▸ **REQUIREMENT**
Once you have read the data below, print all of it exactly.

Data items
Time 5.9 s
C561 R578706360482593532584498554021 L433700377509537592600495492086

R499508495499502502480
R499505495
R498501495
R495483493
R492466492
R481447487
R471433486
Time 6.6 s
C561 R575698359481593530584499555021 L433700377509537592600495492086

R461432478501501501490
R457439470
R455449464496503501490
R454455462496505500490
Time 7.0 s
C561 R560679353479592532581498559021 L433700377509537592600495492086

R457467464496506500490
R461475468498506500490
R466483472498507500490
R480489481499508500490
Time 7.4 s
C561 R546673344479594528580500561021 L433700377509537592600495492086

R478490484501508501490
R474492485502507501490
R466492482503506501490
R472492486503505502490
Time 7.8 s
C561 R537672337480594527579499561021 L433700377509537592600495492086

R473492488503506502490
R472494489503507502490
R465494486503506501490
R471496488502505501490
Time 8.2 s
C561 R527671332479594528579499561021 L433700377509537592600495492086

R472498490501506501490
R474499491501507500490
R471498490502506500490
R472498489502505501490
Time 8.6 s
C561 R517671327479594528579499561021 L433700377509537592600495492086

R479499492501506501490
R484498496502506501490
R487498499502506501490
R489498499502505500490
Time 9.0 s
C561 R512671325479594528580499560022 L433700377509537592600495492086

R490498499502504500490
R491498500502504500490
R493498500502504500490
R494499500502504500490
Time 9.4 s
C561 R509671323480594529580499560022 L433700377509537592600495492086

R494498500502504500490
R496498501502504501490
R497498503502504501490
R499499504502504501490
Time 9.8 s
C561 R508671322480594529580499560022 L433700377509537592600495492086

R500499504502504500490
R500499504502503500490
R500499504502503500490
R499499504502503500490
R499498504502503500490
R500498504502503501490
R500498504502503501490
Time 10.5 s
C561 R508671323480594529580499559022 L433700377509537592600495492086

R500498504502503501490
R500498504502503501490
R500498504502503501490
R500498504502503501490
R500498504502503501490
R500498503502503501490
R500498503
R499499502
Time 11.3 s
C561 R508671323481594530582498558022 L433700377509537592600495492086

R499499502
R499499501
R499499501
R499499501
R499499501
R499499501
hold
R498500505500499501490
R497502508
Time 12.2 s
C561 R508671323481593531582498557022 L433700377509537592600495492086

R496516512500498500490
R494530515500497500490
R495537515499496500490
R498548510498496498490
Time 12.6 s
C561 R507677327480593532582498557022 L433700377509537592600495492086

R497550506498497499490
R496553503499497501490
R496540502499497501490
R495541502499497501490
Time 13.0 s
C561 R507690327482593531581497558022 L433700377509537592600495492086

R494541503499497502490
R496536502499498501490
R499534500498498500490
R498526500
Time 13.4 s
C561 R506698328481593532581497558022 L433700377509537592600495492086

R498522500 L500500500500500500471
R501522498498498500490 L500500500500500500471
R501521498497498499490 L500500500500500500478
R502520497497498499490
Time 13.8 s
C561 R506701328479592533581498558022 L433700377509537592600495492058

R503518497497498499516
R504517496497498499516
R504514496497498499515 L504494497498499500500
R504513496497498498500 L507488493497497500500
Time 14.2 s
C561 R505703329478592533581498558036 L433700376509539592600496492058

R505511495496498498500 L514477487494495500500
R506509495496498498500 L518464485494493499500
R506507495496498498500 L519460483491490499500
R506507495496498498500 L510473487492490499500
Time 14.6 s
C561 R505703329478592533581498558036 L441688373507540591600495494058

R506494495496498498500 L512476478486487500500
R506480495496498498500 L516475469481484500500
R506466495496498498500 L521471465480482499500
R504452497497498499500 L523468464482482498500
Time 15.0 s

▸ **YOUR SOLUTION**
Time 5.9 s
C561 R578706360482593532584498554021 L433700377509537592600495492086

R499508495499502502480
R499505495
R498501495
R495483493
R492466492
R481447487
R471433486
Time 6.6 s
C561 R575698359481593530584499555021 L433700377509537592600495492086

R461432478501501501490
R457439470
R455449464496503501490
R454455462496505500490
Time 7.0 s
C561 R560679353479592532581498559021 L433700377509537592600495492086

R457467464496506500490
R461475468498506500490
R466483472498507500490
R480489481499508500490
Time 7.4 s
C561 R546673344479594528580500561021 L433700377509537592600495492086

R478490484501508501490
R474492485502507501490
R466492482503506501490
R472492486503505502490
Time 7.8 s
C561 R537672337480594527579499561021 L433700377509537592600495492086

R473492488503506502490
R472494489503507502490
R465494486503506501490
R471496488502505501490
Time 8.2 s
C561 R527671332479594528579499561021 L433700377509537592600495492086

R472498490501506501490
R474499491501507500490
R471498490502506500490
R472498489502505501490
Time 8.6 s
C561 R517671327479594528579499561021 L433700377509537592600495492086

R479499492501506501490
R484498496502506501490
R487498499502506501490
R489498499502505500490
Time 9.0 s
C561 R512671325479594528580499560022 L433700377509537592600495492086

R490498499502504500490
R491498500502504500490
R493498500502504500490
R494499500502504500490
Time 9.4 s
C561 R509671323480594529580499560022 L433700377509537592600495492086

R494498500502504500490
R496498501502504501490
R497498503502504501490
R499499504502504501490
Time 9.8 s
C561 R508671322480594529580499560022 L433700377509537592600495492086

R500499504502504500490
R500499504502503500490
R500499504502503500490
R499499504502503500490
R499498504502503500490
R500498504502503501490
R500498504502503501490
Time 10.5 s
C561 R508671323480594529580499559022 L433700377509537592600495492086

R500498504502503501490
R500498504502503501490
R500498504502503501490
R500498504502503501490
R500498504502503501490
R500498503502503501490
R500498503
R499499502
Time 11.3 s
C561 R508671323481594530582498558022 L433700377509537592600495492086

R499499502
R499499501
R499499501
R499499501
R499499501
R499499501
hold
R498500505500499501490
R497502508
Time 12.2 s
C561 R508671323481593531582498557022 L433700377509537592600495492086

R496516512500498500490
R494530515500497500490
R495537515499496500490
R498548510498496498490
Time 12.6 s
C561 R507677327480593532582498557022 L433700377509537592600495492086

R497550506498497499490
R496553503499497501490
R496540502499497501490
R495541502499497501490
Time 13.0 s
C561 R507690327482593531581497558022 L433700377509537592600495492086

R494541503499497502490
R496536502499498501490
R499534500498498500490
R498526500
Time 13.4 s
C561 R506698328481593532581497558022 L433700377509537592600495492086

R498522500 L500500500500500500471
R501522498498498500490 L500500500500500500471
R501521498497498499490 L500500500500500500478
R502520497497498499490
Time 13.8 s
C561 R506701328479592533581498558022 L433700377509537592600495492058

R503518497497498499516
R504517496497498499516
R504514496497498499515 L504494497498499500500
R504513496497498498500 L507488493497497500500
Time 14.2 s
C561 R505703329478592533581498558036 L433700376509539592600496492058

R505511495496498498500 L514477487494495500500
R506509495496498498500 L518464485494493499500
R506507495496498498500 L519460483491490499500
R506507495496498498500 L510473487492490499500
Time 14.6 s
C561 R505703329478592533581498558036 L441688373507540591600495494058

R506494495496498498500 L512476478486487500500
R506480495496498498500 L516475469481484500500
R506466495496498498500 L521471465480482499500
R504452497497498499500 L523468464482482498500
Time 15.0 s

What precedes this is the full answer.